On a completely different side of the spectrum, we find Cam’s opinion of Mr. Ramsay. In fact, “she thought... he was not vain, nor a tyrant, and did not wish to make you pity him” (193). This idea directly contradicts most of the opinions of the rest of the novel concerning Mr. Ramsay, and indeed makes a bold statement. Cam, as one of Mr. Ramsay’s youngest children, has only known him as a parent; Mrs. Ramsay died when Cam was not yet seven, so she knew her mother very little. Cam’s statement suggests that Mr. Ramsay, contrary to the stern and military-esque persona James perceives, is rather intellectual and soft as a human. That Mr. Ramsay acts this way to two of his children – both within a year of age – indicates that he must have some secondary feelings towards each of them which would cause him to act differently to each of them.

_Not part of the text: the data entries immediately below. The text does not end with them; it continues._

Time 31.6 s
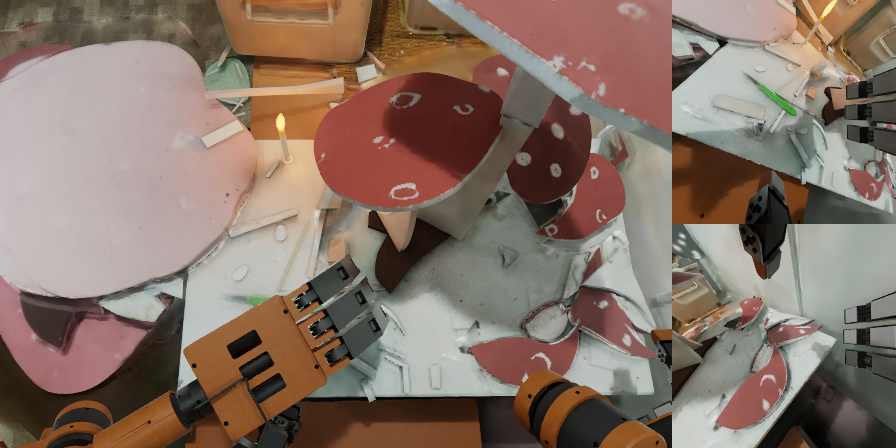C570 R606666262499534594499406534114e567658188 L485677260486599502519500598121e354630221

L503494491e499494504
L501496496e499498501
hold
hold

One very plausible explanation for the distinct disconnect in characterization between James’s and Cam’s ideas of Mr. Ramsay could be explained in their actions towards him, and his reciprocations in action. When James was a young boy, Mr. Ramsay famously said no, they cannot go to the Lighthouse today. In keeping with the norm of the human mind, it became James to only remember the negative of Mr. Ramsay’s actions. Mr. Ramsay didn’t like it when Mrs. Ramsay spoke her mind, Mr. Ramsay didn’t like it when something was done in a fashion he didn’t agree with, and Mr. Ramsay dashed James’s hopes and wouldn’t take them to the Lighthouse. James has a predisposition to only remember the negatives, because so many of his experiences with his father have been rather negative. On the other hand, Cam only remembers good things of her childhood with Mr. Ramsay. She talks extensively about her experiences sitting in the reading room with Mr. Ramsay and Mr. Carmichael, while Mr Carmichael would read The Times and Mr. Ramsay would write in his journal, or read a book. She fondly remembers the sound of the paper turning its page, and when one would make a comment to the other and would start some sort of discussion. Her positive remembrances directly influence the positivity in which she sheds Mr. Ramsay.

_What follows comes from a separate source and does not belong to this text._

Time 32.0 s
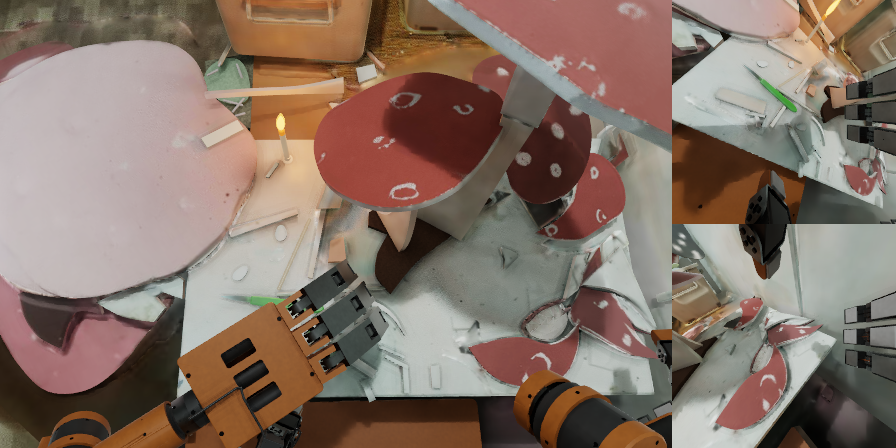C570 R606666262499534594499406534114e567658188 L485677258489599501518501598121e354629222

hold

In conclusion, it would be wise to say that Mr. Ramsay never actually has his character really fleshed out and discovered, because none of the accounts of his character are from people who can separate their personal interactions with Mr. Ramsay from the man himself. His character is extremely subjective, dependent upon how the other characters feel about certain moments in time, where he happened to factor in. His children’s opinions, then, are of the most importance, because in each child’s different opinion, we see not necessarily how Mr. Ramsay acts as a character, but who the child is as a character.

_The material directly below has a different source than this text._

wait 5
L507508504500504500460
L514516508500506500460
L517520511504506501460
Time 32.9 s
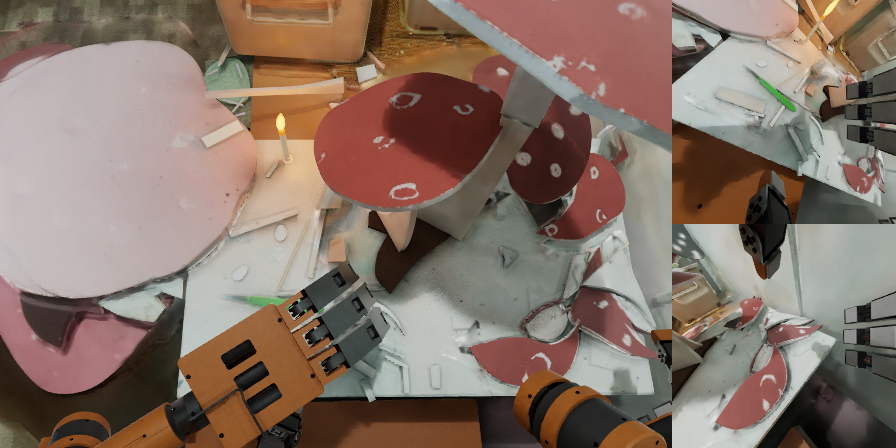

James is the sad and lonely boy who lost his loving mother, and was left with a bitter, mean man to care for him in her place. Cam is loving, girlish, probably the utmost stereotype of the man-pleasing woman. She remembers her father’s intelligence, how he used to make her feel at peace, and so even when she wants to see something bad, see Mr. Ramsay form James’s point of view, she can’t because the positivity of her own life makes the negativity in James’s viewpoint alien to her. The children’s judgments of Mr. Ramsay are of more use in telling who the child is than who the man behind the judgments is.